How to use enable_if to enable member functions based on template parameter of class

Question

In code:

template<class T>
struct is_builtin
{
    enum {value = 0};
};

template<>
struct is_builtin<char>
{
    enum {value = 1};
};

template<>
struct is_builtin<int>
{
    enum {value = 1};
};

template<>
struct is_builtin<double>
{
    enum {value = 1};
};

template<class T>
struct My
{
    typename enable_if<is_builtin<T>::value,void>::type f(T arg)
    {
        std::cout << "Built-in as a param.\n";
    }


    typename enable_if<!is_builtin<T>::value,void>::type f(T arg)
    {
        std::cout << "Non - built-in as a param.\n";
    }
};

struct A
{
};

int main()
{
    A a;
    My<int> m;
    My<A> ma;
    m.f(1);
    ma.f(a);
    return 0;
}

I'm getting an error:

error C2039: 'type' : is not a member of 'std::tr1::enable_if<_Test,_Type>'    

Obviously I don't understand how to use enable_if. What I was thinking was that I can enable one or the second one member function from a set of member functions during compilation time but it does not work. Could anyone please explain to me how to do it correctly?
Edited
What I really can't understand is why isn't there typedef in one of those def.
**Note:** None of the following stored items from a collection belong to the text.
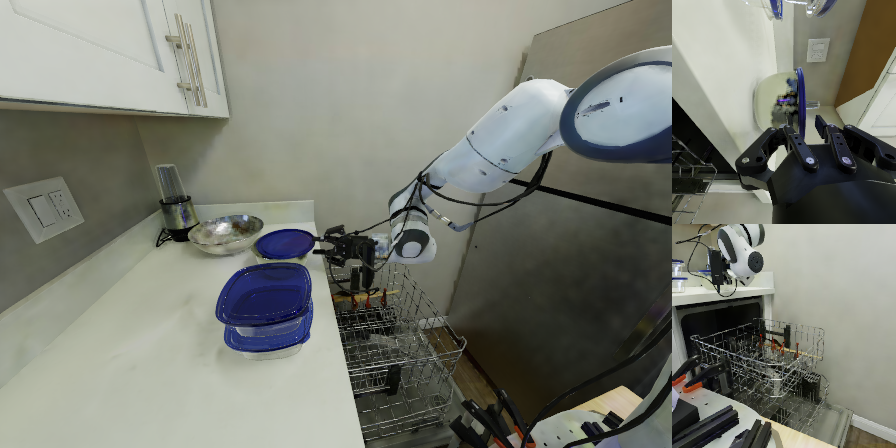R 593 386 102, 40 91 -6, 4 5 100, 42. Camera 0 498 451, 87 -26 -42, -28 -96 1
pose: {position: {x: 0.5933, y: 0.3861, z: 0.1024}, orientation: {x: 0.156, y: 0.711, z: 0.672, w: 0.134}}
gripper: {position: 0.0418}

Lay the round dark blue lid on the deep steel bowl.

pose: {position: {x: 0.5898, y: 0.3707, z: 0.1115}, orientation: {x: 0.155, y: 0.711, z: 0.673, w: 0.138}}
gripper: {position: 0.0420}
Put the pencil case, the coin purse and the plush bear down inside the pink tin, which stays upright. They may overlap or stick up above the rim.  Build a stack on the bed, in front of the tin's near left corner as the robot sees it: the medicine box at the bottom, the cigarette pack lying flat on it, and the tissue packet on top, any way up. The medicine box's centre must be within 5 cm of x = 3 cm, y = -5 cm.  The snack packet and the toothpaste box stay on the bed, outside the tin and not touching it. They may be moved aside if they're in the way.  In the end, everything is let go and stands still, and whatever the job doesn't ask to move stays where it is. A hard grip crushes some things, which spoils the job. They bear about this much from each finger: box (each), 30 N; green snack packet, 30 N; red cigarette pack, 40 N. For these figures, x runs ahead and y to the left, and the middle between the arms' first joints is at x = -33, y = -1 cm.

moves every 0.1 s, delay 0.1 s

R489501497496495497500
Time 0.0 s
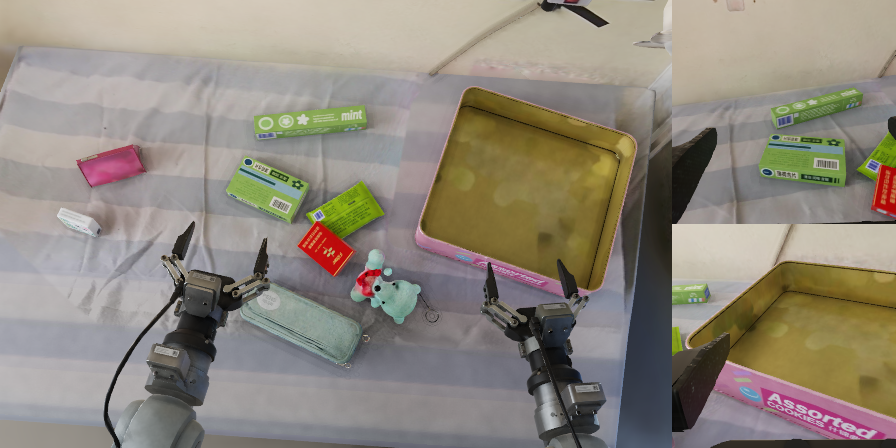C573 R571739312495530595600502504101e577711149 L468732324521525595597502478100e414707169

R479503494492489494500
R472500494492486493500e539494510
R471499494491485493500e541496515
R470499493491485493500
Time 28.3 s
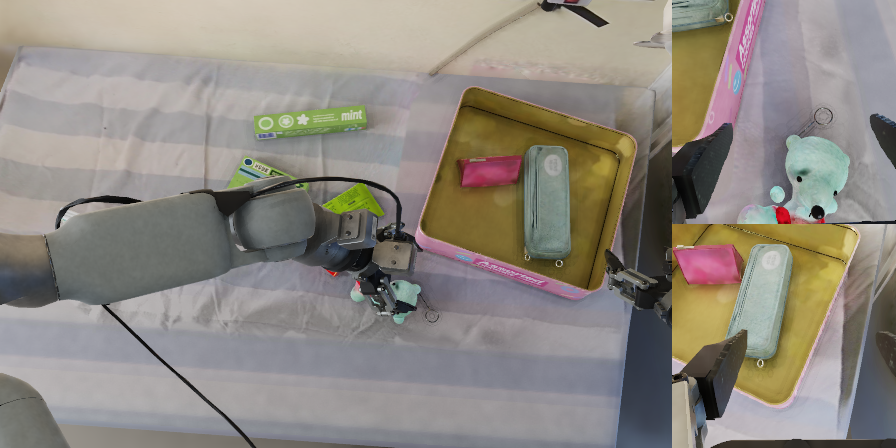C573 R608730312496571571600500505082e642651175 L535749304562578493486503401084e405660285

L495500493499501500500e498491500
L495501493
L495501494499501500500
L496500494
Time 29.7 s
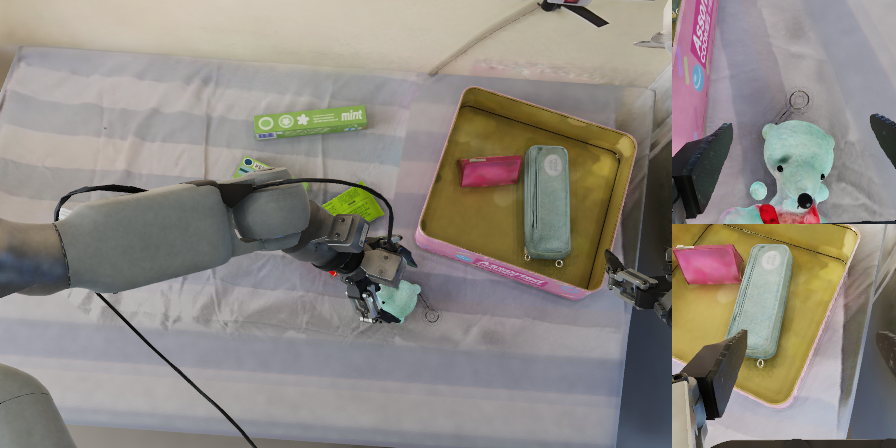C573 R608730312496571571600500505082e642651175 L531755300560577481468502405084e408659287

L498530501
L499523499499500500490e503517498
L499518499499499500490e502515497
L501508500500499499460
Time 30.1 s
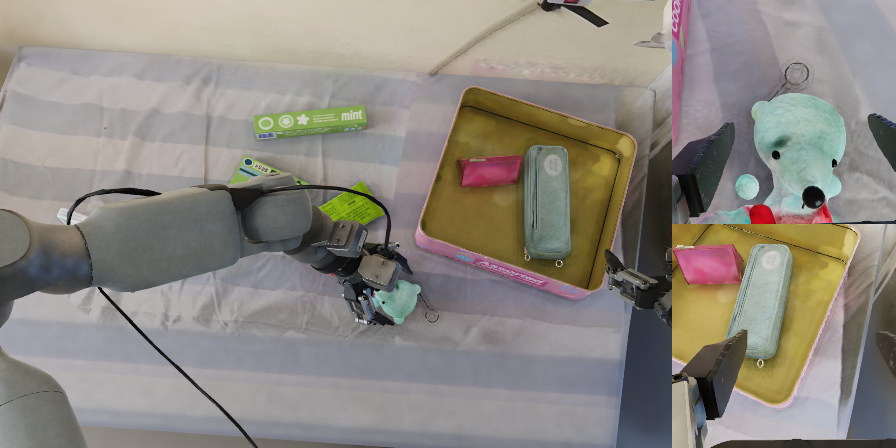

Compiler cannot find it and it wont compile it.

Answer 1

You can't use class template parameters to get SFINAE for member functions.

You either need to

• make the member function a member function template instead and use enable_if on the member function template's template parameters or

• move the member function f into a policy class and specialize the class template using enable_if.

Answer 2

Here's how it works (note that for convenience I replaced your is_builtin trait with std::is_arithmetic and used further C++11 stuff, but it works any way):

template<class T>
struct My
{
    template<typename T_ = T, std::enable_if_t<std::is_arithmetic<T_>::value>* = nullptr>
    void f(T_ arg)
    {
        std::cout << "Built-in as a param.\n";
    }

    template<typename T_ = T, std::enable_if_t<!std::is_arithmetic<T_>::value>* = nullptr>
    void f(T_ arg)
    {
        std::cout << "Non - built-in as a param.\n";
    }
};

DEMO

The crucial part is to bring the template parameter into the immediate context by using a default function template parameter T_ which equals the class template parameter T. For more details, see this question.

Answer 3

You can fix your code by using modified enable_if

template < typename T >
struct __Conflict {};

template <bool B, class T = void>
struct __enable_if { typedef __Conflict<T> type; };

template <class T>
struct __enable_if<true, T> { typedef T type; };

Example of usage:

template <typename T>
class Lazy
{
public:
    void _ctor(bool b);
    void _ctor(typename __enable_if<!std::is_same<T, bool>::value, T>::type);
};

template <typename T>
void Lazy<T>::_ctor(bool b)
{
    std::cout << "bool " << b << std::endl;
};

template <typename T>
void Lazy<T>::_ctor(typename __enable_if<!std::is_same<T, bool>::value, T>::type t)
{
    std::cout << "T " << t << std::endl;
};

int main(int argc, char **argv)
{
    Lazy<int> i;
    i._ctor(10);
    i._ctor(true);

    Lazy<bool> b;
    b._ctor(true);

    return 0;
}

Answer 4

enable_if expects a metafunction. To use a bool you need enable_if_c. I'm surprised you're not getting errors explaining THAT problem.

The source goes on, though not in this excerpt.